Monday, 12 December 2022

Dashcam (2022) - Movie Review


 

After how much I got into Host, my favourite film of 2020, my introduction to Shudder’s collection of streamed horror, and something I think will go down as one of the definitive films of the COVID era, I’ve been waiting for the chance to see what Rob Savage would come up with next. I spent quite a bit of 2021 hoping that this film would get a release over here in some capacity, to no avail, but it finally got a digital release in June of this year. It’s another computer-screen horror film, still working off of DIY production values, but it’s also a sharp change-up from what he offered up last time.

One of the main things that stuck out to me about Host was how likeable and personable the characters were. Dashcam… doesn’t have that. Instead, it has Annie Hardy playing a fictionalised version of herself, a livestreamer who runs into some… interesting situations while travelling in the UK. Hardy (as shown on-screen, since I don’t know anything about her outside of it) is basically the culmination of just about every try-hard edgelord ‘triggering the libtards’ social media personality out there, and even in a genre that regularly features abrasive main characters, she is out there.

She’s a lot to deal with, especially as the face of the film essentially… but she kinda grew on me. Don’t get me wrong, she gave me a lot of uncomfortable flashbacks to when I used to hang out in right-wing online communities and the kind of shit I’d regularly hear around them, but she never managed to cross that line from ‘unlikeable’ to ‘unwatchable’. Maybe it’s because what she’s saying throughout is so damn crazed and bizarre, and she never switches off even when things start getting genre-weird, that I eventually found myself just laughing at so much of her antics.

And in that way, I think I get what Rob Savage and co. were aiming for with this.

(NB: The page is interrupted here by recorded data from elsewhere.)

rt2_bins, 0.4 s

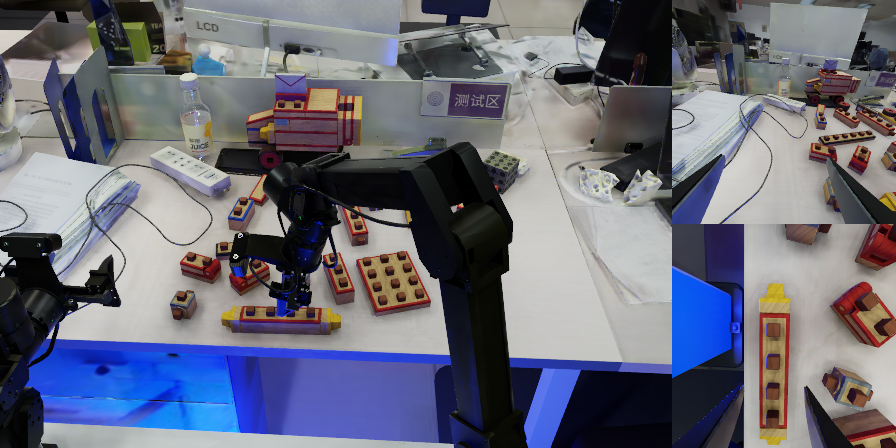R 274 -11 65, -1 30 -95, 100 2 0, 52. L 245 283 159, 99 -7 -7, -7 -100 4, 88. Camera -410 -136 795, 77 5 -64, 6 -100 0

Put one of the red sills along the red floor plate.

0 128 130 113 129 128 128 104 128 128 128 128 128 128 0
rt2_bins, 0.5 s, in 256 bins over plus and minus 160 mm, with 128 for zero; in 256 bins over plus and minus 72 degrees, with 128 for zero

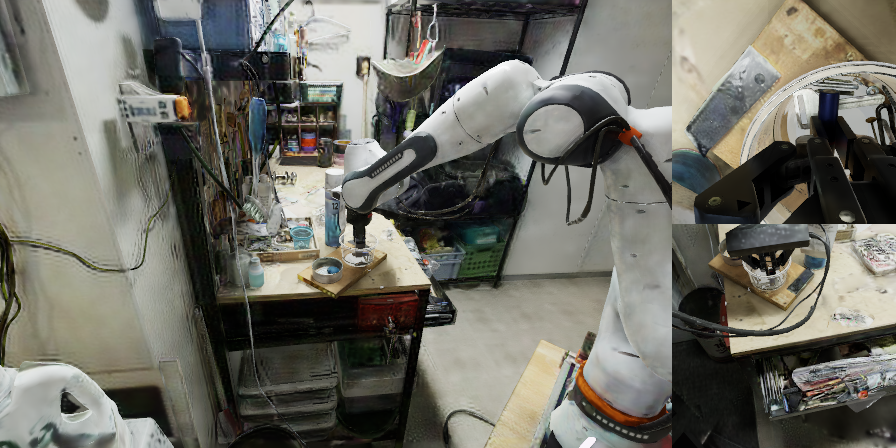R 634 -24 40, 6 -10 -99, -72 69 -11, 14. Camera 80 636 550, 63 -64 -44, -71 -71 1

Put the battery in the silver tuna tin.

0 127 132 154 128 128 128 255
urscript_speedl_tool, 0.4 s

I mean, when dealing with personalities like this, the communities they create, and the general vibes and ideas that circulate in them, ‘horrorshow’ is one of the first descriptors that come to mind for me. There’s also how this sensation of hatewatching is basically the way that camp aesthetics have translated into the social media age, where generally left-leaning people will watch shit like InfoWars or scroll through conspiracy hubs like GodlikeProductions forums for a knowing laugh at people who believe the darnedest things. Considering Host's analogy for COVID and what ultimately doomed the characters in that film, this feels like a deliberate choice.

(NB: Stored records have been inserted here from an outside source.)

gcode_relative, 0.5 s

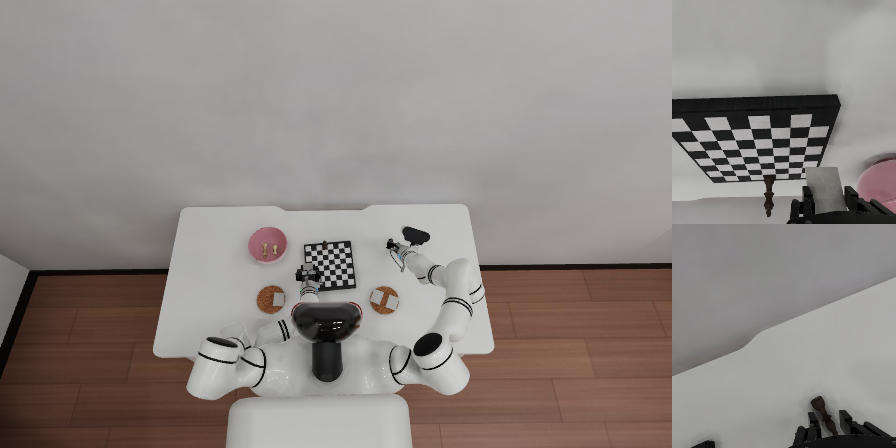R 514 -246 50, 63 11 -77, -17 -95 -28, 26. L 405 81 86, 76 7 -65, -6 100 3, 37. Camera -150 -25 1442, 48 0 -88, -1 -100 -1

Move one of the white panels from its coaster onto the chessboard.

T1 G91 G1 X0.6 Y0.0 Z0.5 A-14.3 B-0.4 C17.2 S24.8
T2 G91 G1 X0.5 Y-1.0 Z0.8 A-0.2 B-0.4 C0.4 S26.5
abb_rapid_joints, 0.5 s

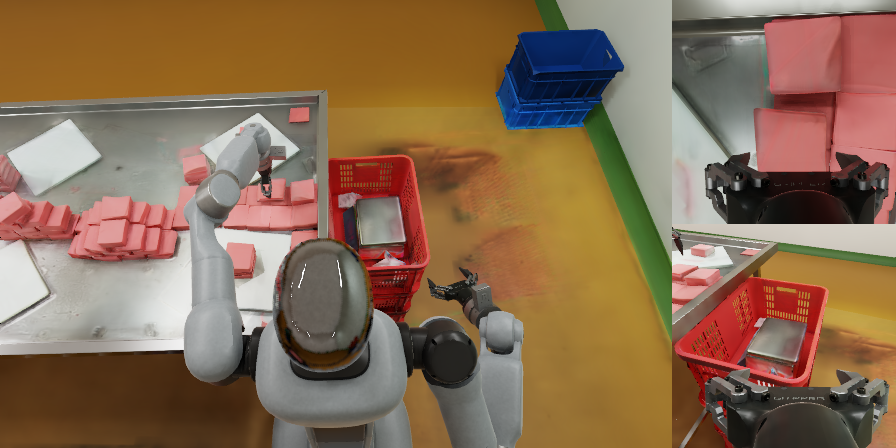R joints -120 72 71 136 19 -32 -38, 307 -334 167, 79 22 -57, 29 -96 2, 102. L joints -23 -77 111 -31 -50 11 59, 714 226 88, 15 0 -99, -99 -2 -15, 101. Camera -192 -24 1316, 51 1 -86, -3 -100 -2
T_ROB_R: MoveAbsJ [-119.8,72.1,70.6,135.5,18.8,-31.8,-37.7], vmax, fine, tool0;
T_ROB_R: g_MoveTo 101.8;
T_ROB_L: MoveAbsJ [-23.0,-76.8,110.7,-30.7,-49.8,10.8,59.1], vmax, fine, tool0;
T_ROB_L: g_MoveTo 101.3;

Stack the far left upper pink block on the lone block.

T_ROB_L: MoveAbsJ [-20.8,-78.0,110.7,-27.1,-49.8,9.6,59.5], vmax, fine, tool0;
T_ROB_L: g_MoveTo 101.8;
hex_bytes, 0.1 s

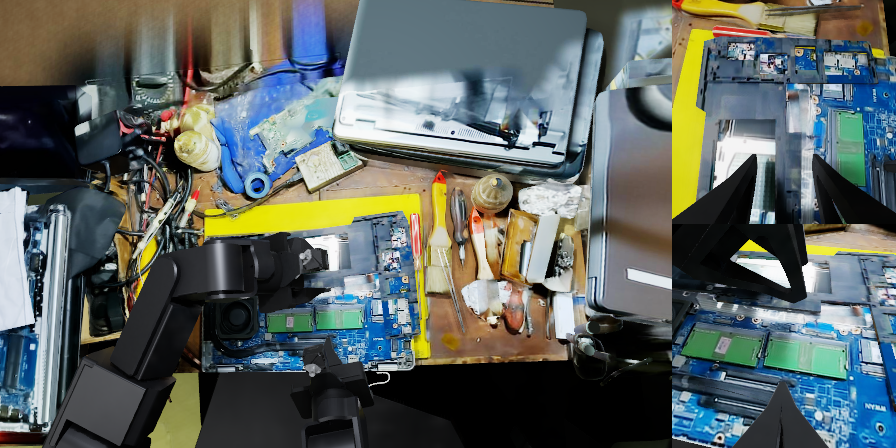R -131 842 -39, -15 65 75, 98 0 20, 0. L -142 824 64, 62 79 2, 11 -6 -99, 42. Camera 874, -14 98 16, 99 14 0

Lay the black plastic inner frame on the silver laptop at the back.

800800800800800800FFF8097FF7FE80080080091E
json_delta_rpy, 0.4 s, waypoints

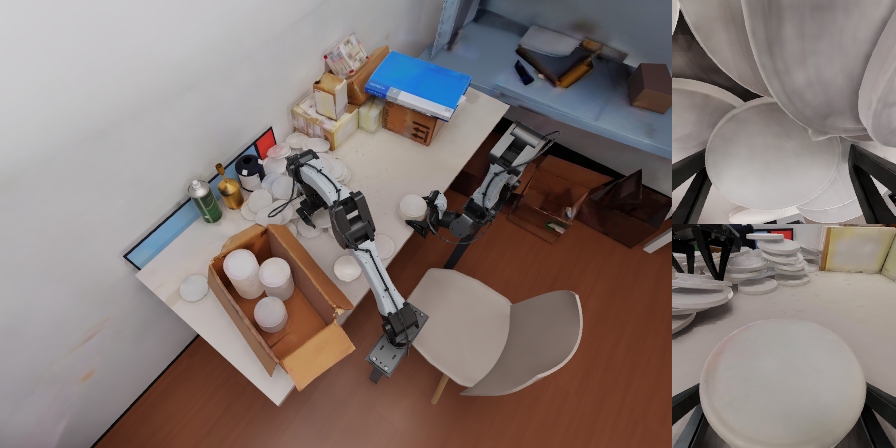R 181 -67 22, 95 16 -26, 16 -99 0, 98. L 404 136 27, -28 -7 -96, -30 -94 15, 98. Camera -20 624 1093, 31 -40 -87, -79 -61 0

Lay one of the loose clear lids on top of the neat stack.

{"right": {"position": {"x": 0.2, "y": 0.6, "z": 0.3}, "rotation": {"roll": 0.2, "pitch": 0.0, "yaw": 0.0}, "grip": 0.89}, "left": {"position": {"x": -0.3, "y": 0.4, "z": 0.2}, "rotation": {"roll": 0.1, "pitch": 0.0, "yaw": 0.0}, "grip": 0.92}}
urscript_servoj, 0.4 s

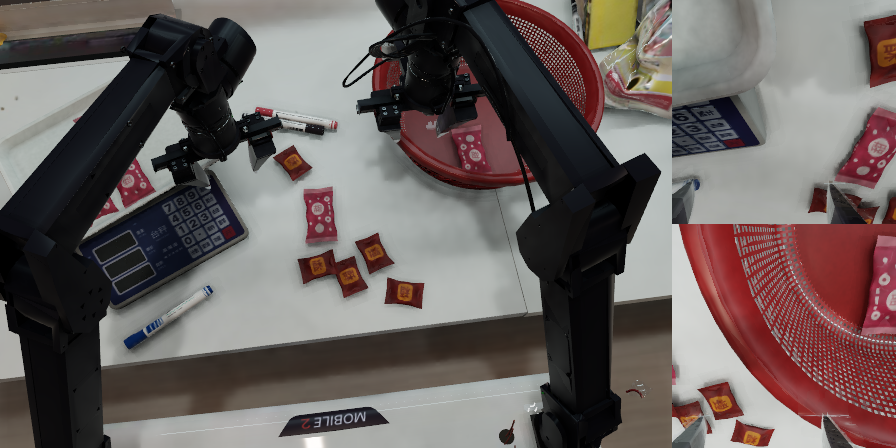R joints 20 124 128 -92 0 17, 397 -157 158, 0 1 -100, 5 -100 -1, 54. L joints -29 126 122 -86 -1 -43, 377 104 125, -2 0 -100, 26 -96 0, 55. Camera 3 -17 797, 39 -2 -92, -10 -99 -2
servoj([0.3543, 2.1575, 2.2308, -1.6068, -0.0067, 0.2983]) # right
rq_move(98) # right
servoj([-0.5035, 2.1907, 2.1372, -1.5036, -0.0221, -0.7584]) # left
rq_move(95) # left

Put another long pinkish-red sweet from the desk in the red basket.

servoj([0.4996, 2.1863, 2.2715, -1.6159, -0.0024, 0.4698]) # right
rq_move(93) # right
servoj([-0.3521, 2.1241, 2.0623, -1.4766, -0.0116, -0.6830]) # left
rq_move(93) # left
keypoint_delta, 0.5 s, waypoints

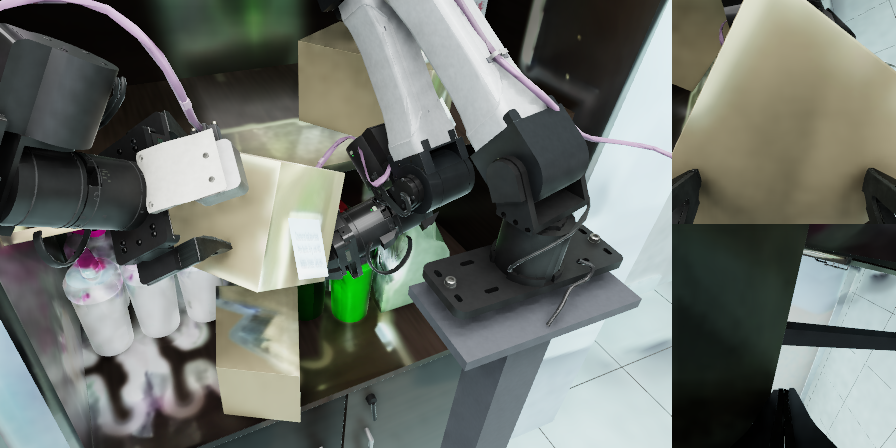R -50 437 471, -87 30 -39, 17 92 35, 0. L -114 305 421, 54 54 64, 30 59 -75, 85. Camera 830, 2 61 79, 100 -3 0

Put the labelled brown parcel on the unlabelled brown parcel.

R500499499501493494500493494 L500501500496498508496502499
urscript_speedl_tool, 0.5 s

It helps that the presentation mock-up for the livestream is very convincing. It loses a few points for being clearly edited, which cuts into the immersion (again, compared to the real-time pacing of Host), but everything else fits. I watched this as a YouTube rental, and I honestly think that’s the ideal way to view this, as everything from the use of phone cameras to the outlay for the in-universe streaming site, right down to the chat log, all feel like they’ve been pulled from actual streams I’ve been in. Just for a taste of the detail put into this, someone posts a link in-chat for screengrabs of the stream during a particularly shaky-cam moment… and the link actually works when you type it out. Credit where it’s due.

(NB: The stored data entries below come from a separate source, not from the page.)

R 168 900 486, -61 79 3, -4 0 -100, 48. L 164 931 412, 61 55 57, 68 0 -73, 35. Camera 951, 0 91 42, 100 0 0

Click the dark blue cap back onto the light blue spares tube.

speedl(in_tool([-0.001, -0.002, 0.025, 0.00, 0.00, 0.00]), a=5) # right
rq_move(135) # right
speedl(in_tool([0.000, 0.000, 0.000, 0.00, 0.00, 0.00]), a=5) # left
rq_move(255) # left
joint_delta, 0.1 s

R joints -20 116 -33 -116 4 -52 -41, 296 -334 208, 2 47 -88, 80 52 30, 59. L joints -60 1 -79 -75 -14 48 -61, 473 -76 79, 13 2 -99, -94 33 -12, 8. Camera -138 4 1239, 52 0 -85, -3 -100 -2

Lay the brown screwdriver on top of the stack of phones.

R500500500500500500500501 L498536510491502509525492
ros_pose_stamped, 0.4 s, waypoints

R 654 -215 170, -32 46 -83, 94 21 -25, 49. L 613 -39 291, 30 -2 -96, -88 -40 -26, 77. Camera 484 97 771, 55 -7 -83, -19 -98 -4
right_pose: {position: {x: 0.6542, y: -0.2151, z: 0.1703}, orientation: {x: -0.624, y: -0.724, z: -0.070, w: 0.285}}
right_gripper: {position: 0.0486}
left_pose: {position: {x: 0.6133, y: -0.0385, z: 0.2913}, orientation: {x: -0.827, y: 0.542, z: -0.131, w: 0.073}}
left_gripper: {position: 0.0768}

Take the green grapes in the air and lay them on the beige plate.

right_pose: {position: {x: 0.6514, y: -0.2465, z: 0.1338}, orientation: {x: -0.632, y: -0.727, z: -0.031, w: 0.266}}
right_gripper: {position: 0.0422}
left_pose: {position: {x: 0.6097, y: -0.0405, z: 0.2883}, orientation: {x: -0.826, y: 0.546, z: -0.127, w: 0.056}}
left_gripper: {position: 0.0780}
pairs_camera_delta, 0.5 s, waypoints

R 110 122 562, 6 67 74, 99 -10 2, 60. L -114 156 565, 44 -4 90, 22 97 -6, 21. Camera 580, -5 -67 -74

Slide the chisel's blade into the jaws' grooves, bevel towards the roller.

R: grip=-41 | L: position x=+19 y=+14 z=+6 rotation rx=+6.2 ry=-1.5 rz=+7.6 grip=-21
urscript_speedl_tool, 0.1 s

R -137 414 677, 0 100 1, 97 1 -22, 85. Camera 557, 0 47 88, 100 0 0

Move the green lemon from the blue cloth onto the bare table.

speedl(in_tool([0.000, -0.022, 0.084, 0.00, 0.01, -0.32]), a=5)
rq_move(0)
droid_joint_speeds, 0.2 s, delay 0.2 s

As for the horror side of things, it benefits from all the homespun effects work that made Host work so damn well. It’s structured like a Halloween funhouse, with Hardy and her ‘best friend’ Stretch (Amar Chadha-Patel) going from one intense and body fluid-splattered set piece to another. It can get a little repetitive with how many times Hardy and/or Stretch will crash their car in the space of just a little over an hour, but as they slowly uncover what appears to be some kind of zombie demonic possession mixed with a suicide cult (I think?), things get pretty damn tense. That aforementioned mood I entered where I was just laughing at how fucking ridiculous the things Hardy were saying are eventually gave way to me actually getting anxious about what would show up next. I’ll even admit that quite a few of the jumpscares in this got me.

With how often I’ve railed against horror movie leads that have been made as artificially hateful as possible for cheap audience catharsis, I’m rather surprised that I liked this as much as I did. The production values and pacing show that Rob Savage and co. are still going strong with their approach to found-footage filmmaking, the livestream is almost annoyingly realistic, and for as irritating as Annie Hardy can be in this, I still came out of this kinda-sorta liking her schtick. Seeing her do a freestyle rap over the end credits by using the names of the production crew was pretty cool, and while I can’t guarantee that I’ll be checking out her actual livestreams after this (again, bad memories about being around those kinds of communities), I’ll say that she worked quite well in this context.